A hard part to understand is the logic of (1) above. Let us assume
for illustration that the program has four instructions (numi = 4).
Then when this subroutine is called to process the last instruction (i =
numi - 1), the operands may be in any of the configurations shown below.
The last instruction sets r4, the second from last instruction sets r3,
and its predecessor sets r2. ii denotes a register containing an
immediate value, or a register <= RY; in particular ii < r2. We assume
the last instruction ("op") has three input operands, as that is the
more difficult case, and that the second from last instruction does not
use r2. Therefore the last instruction must be altered so that it uses
both r2 and r3.
operand: 0 1 2 0 1 2
op r4,ii,ii,ii ==> op r4,r3,r2,ii Add r2 and r3.
op r4,ii,r2,ii ==> op r4,r3,r2,ii Add r3.
op r4,ii,r3,ii ==> op r4,r2,r3,ii Add r2.
op r4,ii,ii,r2 ==> op r4,r3,ii,r2 Add r3.
op r4,ii,r2,r2 ==> op r4,r3,r2,r2 Add r3.
op r4,ii,r3,r2 ==> no change
op r4,ii,ii,r3 ==> op r4,r2,ii,r3 Add r2.
op r4,ii,r2,r3 ==> no change
op r4,ii,r3,r3 ==> op r4,r2,r3,r3
These are the only possibilities. The first input operand cannot be
r2 or r3, because if it were, then it must have just been incremented
from r1 or r2 resp., and in this case "increment" does not call
"fix_operands."
The first row above means that if none of the last instruction's
operands are r2 or r3, then the change that adds r2 and r3 and that
"minimizes" the resulting instruction is to change operand 0 to r3 and
operand 1 to r2. The second row shows a case in which r2 is already
present, but r3 is not. The minimal change is to change operand 0 to r3.
Examination of all the possibilities reveals that a workable simple
rule is:
(1) If r3 is not used, then change operand 0 to be r3.
(2) Then, if r2 is not used, change operand 0 to r2 unless that
decreases the instruction, in which case change operand 1 to r2.
These rules are coded in the block headed by "if (i == numi - 1)".
It might seem that the program should test that pgm[i].opnd[0] is not
equal to rs or rt; however, as noted above operand 0 is never equal
to those registers at this point.
This scheme is sufficient to ensure that if numi = 3, no trial
program has an unused computed value. If numi = 4, a small percentage
of trial programs will have an unused computed value.
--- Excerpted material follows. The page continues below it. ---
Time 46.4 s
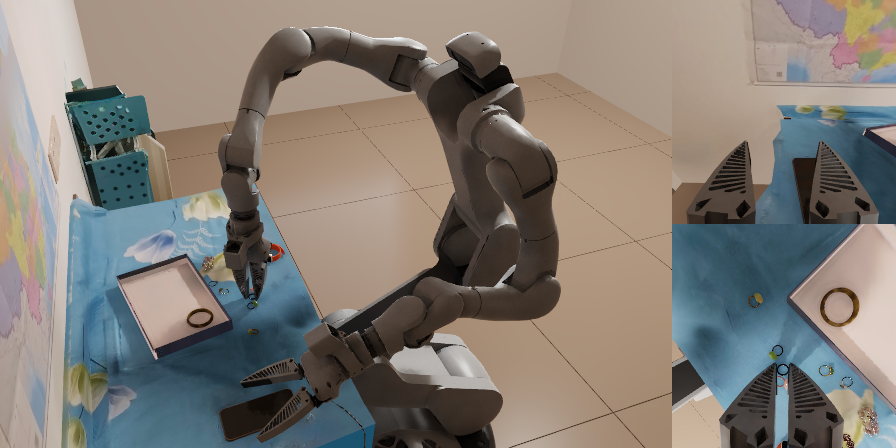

Incorporation
of the r2 part of it improved the execution time by about a factor of
1.4 if numi = 3, and a factor of 1.8 if numi = 4. If numi = 5, there
is probably a substantial percentage of trial programs with one or
more unused computed values; it hasn't been tried. */
int rs, rt, k;
k = pgm[i].op;
if (i == numi - 1) { // If this is the last insn:
rs = numi + RI0 - 2; // Second from last reg.
if (pgm[i].opnd[1] != rs && pgm[i].opnd[2] != rs) {
pgm[i].opnd[0] = rs;
}
rt = rs - 1; // Third from last reg.
if (pgm[i-1].opnd[0] != rt && pgm[i-1].opnd[1] != rt &&
pgm[i-1].opnd[2] != rt && pgm[i].opnd[1] != rt &&
pgm[i].opnd[2] != rt && rt >= RI0) {
// The last instruction needs to reference rt.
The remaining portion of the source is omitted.